目的:通过形态发生和定量,比较空载腺病毒感染的血管新生三维模型和非感染的对照模型的差别,探讨感染对于三维模型中血管新生的影响及用腺病毒作为干预手段的可行性。方法:1.确定感染复数。2.代数在第五代到第七代的内皮细胞
生长汇合后,感染,包被微载体。3.将包被有内皮细胞的微载体包埋在由EGM配制的三维纤维蛋白凝胶中培养,于不同的时间点拍照观察。结果:两种模型的血管生成步骤和形态几乎没有差别。对照模型从第一天到第五天的平均出芽长度(average lengths of sprouts, ALS)分别为:22.26±16.10pm,98.22±50.45μm,157.37±75.69μm,183.21±74.16μm,222.93±160.54μm;腺病毒感染的模型从第一天到第五天的ALS分别为:14.26±10.23μm,75.76±36.74μm,138.66±77.18μm,187.72±97.31μm,208.88±81.92μm。在最初的两天内,两种模型的ALS有显著差异(P<0.01.),随着时间推移,从第三天到第五天ALS的差异越来越不显著(p>0.01)。结论:我们成功构建了一种腺病毒感染的体外三维血管新生模型,而且腺病毒感染对血管生成的形态和数量没有明显的影响,为进一步对血管生成过程中相关目的基因的功能研究建立了技术平台。
(三)腺病毒载体介导的cdc42高表达对血管新生模型的影响
目的:通过形态发生和定量,比较cdc42高表达腺病毒感染的血管新生三维模型和空载腺病毒感染的对照模型的差别,考察模型中cdc42高表达的维持情况,以及这种高表达对于三维血管新生的影响。方法:1.确定感染复数。2.代数在第五代到第七代的内皮细胞生长汇合后,感染,包被微载体。3.将包被有内皮细胞的微载体包埋在由EGM配制的三维纤维蛋白凝胶中培养,于不同的时间点拍照观察。4.在选定的时间点抽提模型ttRNA,验证高表达情况。

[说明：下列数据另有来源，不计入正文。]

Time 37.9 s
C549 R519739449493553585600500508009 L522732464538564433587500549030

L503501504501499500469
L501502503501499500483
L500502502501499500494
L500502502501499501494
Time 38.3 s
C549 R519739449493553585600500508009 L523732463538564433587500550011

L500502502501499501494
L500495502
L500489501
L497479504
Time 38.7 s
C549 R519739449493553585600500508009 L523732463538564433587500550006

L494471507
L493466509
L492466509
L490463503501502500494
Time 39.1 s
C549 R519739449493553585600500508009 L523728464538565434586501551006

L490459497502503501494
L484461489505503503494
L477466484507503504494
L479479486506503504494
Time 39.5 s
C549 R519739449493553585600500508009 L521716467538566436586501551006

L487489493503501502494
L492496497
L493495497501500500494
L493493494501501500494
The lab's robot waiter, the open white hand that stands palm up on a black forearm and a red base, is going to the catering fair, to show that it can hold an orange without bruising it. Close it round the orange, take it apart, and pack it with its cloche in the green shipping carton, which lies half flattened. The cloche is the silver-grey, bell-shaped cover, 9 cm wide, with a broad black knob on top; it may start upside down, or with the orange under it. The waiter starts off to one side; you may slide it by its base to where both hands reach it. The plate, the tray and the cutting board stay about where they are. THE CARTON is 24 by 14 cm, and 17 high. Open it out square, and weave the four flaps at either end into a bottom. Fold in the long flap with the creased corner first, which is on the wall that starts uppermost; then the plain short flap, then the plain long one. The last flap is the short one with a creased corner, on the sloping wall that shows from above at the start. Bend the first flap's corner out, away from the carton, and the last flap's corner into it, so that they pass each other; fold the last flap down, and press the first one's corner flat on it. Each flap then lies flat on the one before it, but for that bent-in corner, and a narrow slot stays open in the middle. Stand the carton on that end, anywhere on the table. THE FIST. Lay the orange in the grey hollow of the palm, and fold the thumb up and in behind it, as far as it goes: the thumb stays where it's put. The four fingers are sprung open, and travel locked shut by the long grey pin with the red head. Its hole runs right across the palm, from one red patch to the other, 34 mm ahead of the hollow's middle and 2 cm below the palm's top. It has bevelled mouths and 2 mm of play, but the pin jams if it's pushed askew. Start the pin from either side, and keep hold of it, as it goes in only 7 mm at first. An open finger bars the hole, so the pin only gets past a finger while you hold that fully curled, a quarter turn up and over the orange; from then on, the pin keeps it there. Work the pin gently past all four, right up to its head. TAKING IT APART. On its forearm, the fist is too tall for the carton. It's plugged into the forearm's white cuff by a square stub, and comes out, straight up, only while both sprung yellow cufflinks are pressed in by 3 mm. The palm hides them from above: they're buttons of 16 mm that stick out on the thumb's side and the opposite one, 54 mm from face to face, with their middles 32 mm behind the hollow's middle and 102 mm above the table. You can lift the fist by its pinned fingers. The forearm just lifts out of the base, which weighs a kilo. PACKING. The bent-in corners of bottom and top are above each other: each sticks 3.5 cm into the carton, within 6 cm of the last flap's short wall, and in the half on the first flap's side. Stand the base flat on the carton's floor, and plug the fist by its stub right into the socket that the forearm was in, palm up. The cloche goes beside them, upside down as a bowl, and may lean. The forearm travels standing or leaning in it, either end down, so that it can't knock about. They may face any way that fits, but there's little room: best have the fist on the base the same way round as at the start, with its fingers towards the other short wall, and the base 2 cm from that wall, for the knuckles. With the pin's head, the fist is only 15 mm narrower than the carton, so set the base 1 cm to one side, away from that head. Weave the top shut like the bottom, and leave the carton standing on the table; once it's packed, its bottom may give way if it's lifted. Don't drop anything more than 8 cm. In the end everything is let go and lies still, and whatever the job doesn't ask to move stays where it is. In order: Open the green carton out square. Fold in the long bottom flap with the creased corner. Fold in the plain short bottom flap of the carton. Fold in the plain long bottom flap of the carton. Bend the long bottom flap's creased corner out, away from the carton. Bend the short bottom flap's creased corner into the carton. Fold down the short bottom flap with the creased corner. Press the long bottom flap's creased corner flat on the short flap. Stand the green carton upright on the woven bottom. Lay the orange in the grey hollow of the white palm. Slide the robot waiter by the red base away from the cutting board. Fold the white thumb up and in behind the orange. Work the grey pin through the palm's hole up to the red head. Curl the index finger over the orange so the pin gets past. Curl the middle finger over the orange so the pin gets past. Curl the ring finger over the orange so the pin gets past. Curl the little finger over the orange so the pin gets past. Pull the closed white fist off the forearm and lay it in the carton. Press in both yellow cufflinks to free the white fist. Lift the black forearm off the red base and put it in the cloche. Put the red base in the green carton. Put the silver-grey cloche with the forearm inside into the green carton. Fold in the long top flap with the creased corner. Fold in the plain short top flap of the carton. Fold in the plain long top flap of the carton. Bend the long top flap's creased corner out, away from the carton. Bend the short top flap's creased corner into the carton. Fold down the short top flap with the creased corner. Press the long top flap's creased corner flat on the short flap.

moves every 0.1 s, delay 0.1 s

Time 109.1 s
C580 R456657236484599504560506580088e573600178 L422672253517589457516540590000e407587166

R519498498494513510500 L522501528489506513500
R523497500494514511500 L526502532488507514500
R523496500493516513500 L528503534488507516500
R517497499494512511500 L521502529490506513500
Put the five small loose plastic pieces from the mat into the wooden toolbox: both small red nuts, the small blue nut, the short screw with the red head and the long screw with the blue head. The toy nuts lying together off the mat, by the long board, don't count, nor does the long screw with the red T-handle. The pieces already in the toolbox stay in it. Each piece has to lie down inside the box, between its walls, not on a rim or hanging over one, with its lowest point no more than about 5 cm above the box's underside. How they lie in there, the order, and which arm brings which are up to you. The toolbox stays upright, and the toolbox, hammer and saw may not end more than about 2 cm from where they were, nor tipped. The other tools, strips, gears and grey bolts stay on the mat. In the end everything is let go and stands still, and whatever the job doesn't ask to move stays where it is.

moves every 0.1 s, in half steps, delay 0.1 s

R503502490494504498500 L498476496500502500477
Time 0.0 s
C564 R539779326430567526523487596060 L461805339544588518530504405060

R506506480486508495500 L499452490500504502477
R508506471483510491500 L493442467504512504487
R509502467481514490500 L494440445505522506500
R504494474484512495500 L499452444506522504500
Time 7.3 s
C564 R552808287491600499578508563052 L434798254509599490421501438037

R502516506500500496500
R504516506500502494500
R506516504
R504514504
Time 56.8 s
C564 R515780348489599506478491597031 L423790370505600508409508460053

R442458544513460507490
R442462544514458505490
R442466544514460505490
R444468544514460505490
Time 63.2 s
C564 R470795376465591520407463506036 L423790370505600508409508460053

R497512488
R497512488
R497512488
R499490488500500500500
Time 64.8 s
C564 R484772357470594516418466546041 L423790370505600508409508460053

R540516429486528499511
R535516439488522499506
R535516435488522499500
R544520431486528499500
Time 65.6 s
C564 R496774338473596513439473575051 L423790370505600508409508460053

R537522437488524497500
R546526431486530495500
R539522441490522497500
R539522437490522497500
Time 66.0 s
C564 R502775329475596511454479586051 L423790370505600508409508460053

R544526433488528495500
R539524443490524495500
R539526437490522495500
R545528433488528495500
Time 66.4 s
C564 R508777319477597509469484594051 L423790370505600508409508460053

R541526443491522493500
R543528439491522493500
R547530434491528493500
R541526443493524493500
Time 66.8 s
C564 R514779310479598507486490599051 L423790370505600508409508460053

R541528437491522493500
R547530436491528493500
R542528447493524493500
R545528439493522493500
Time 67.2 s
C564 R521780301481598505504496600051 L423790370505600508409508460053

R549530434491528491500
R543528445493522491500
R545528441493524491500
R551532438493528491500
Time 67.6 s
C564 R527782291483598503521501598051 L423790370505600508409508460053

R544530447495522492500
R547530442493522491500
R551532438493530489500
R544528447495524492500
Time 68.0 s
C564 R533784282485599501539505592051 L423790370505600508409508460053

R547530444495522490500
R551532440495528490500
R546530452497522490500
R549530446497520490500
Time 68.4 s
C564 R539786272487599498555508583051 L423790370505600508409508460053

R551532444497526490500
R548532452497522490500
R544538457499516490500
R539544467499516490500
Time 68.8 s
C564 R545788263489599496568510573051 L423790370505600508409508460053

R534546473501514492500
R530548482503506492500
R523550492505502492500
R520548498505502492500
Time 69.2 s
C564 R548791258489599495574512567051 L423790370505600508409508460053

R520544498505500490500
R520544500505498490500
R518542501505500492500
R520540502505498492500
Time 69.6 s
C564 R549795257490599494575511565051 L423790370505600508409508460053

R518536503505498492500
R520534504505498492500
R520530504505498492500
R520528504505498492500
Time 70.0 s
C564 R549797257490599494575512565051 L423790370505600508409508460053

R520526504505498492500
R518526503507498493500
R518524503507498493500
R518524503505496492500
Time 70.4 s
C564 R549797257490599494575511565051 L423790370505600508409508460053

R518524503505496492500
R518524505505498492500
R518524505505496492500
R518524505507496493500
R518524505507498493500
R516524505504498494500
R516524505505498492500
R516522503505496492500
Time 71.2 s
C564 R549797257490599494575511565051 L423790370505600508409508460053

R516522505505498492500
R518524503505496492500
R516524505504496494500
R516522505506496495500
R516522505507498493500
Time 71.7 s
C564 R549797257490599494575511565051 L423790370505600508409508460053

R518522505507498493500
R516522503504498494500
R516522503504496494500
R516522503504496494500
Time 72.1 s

结果:两种模型的血管生成步骤和形态有显著差别。对照模型从第一天到第五天的平均出芽长度分别 为 :74.32±21.00μm,294.86±47.19μm,526.69±107.65μm,754.75±74.16μm,950.35±225.01μm;Cdc42高表达腺病毒感染的模型从第一天到第五天的ALS分别为: 98.71±30.67μm,472.33±92.67μm,920.29±143.72μm,1190.75±212.28μm,1418.52±211.29μm。通过SPSS的Independent-samples ttest比较,从第一天到第五天,两种模型的ALS有显著差异(p<0.01)。cdc42的高表达在模型中可以维持一周。
结论:以腺病毒为载体介导的cdc42高表达在血管新生模型发展的整个过程被有效地维持;cdc42高表达对于血管新生有明显的促进作用。